Том 2. Проза и драматургия — страница 22 из 76

Когда я подал заявление об уходе. Король дважды довольно тупо прочитал его, потом снял очки и большой мясистой ладонью помял глаза, как бы раздумывая, что выбрать из вихря вариантов, проносившихся в голове. Из этого вихря он выбирал обычно почему-то самые банальные варианты.

— Что я могу сказать? — сказал он, и я знал, что ему сказать и вправду совершенно нечего. — Это большое легкомыслие. Больше ничего. Ты можешь мне сказать что-нибудь более внятное, кроме «по собственному желанию»?

Ну не мог же я объяснить ему все причины… Это и вправду было легкомыслием.

— Мне надоело, — ответил я, — быть пересказчиком событий. Я хочу сам эти события делать.

— Чем ты будешь заниматься?

— Сменю профессию, Король.

— На кого?

— На кому, — сказал я, — так по-русски будет правильней.

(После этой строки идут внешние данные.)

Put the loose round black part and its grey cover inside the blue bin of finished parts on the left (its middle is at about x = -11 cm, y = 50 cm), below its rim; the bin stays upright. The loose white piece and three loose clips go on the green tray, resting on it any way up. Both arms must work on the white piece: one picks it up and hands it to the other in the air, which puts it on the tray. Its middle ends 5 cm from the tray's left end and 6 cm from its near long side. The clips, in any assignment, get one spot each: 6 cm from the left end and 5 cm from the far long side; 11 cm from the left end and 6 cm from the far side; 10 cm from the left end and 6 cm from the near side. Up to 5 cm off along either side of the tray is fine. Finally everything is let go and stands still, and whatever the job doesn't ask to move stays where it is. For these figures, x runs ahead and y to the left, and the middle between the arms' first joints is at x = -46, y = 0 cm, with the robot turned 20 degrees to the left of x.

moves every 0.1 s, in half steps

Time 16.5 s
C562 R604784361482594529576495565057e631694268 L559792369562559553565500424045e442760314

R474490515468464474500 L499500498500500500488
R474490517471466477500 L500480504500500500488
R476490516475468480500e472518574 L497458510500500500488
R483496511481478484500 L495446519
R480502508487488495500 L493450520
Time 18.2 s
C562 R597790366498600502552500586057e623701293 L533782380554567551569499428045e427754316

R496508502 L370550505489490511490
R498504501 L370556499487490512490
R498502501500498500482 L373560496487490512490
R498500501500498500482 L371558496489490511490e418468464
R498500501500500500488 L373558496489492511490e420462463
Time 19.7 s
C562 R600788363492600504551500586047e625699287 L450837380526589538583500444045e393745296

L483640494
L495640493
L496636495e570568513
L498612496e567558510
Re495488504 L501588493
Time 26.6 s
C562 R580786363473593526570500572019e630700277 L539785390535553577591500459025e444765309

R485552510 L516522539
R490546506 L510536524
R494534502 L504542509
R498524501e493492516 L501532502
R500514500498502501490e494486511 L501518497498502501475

— Ну ладно, на какую профессию?

— Стану озером. Буду лежать и отражать облака.

— Может, тебе нужно немного передохнуть? Давай мы покрутимся без тебя. Могу попробовать достать путевку через наш Союз в Варну.

— Я и сам могу достать такую путевку через наш с тобой Союз.

— Ну так что же?

— Я все решил. Мне сорок лет, жизнь к излету.

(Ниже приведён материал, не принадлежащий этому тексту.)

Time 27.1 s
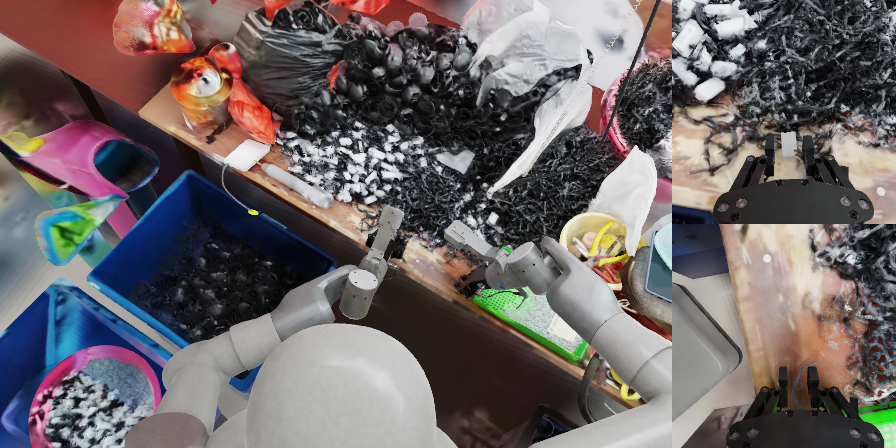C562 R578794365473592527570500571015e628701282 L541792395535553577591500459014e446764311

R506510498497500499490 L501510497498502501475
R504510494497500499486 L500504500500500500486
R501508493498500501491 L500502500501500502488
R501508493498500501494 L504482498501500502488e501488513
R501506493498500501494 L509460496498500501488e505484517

— Тебе вот именно что сорок лет! — возмущенно сказал Король, но, возмутившись этим фактом, он вывода из него так и не сделал.

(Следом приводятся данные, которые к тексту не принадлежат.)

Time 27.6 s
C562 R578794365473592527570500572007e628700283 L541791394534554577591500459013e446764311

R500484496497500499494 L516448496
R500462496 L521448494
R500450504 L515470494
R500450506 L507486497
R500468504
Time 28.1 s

Я знал, что этот разговор — последний. Шеф был в Америке, а его зам. Шиловский был настолько стар и равнодушен ко всему и не интересовался ничем, кроме методов лечения почечно-каменной болезни, что мог бы утвердить мне зарплату большую, чем у него самого. Шеф — другое дело. Он был из наших. Да и в редакции не решалось ни одного важного дела, чтобы шеф, как бы мимоходом, не поставил бы меня в известность или как бы попутно не выяснил бы моего мнения, которое он вскоре выдаст за свое. А может быть, наши мнения просто совпадали? Не знаю. Да и не важно теперь все это.

Я твердо знал, что, чего бы это мне ни стоило, я возьму лыжи, уеду в горы без всяких телефонных звонков, писем, обрызганных слезами, и рыданий в подъездах. В Москве шли февральские снега. Еще не успев добраться до поверхности Садового кольца, они темнели на спуске и ложились под радиаторы торпедных катеров, которые шли плотной толпой, поднимая по обеим сторонам волны грязно-коричневой смеси воды и снега. Работали стеклоочистители. Водители напряженно смотрели вперед. Забрызгивало задние стекла. Прыгали огни светофоров. Низкое темное небо висело над салатовыми стадами такси. Чей-то добрый голос мягко просил на пол-Москвы: «Пятьдесят шесть — шестьдесят шесть — возьмите вправо». От снегов было темно по-осеннему, и днем во многих домах горели огни… В редакции пахло листами со свежей версткой, старым кофейником нашим и бутербродами с сыром.

Король сказал:

— Старик, ну, в случае чего… если материально… я тебя буду печатать всегда.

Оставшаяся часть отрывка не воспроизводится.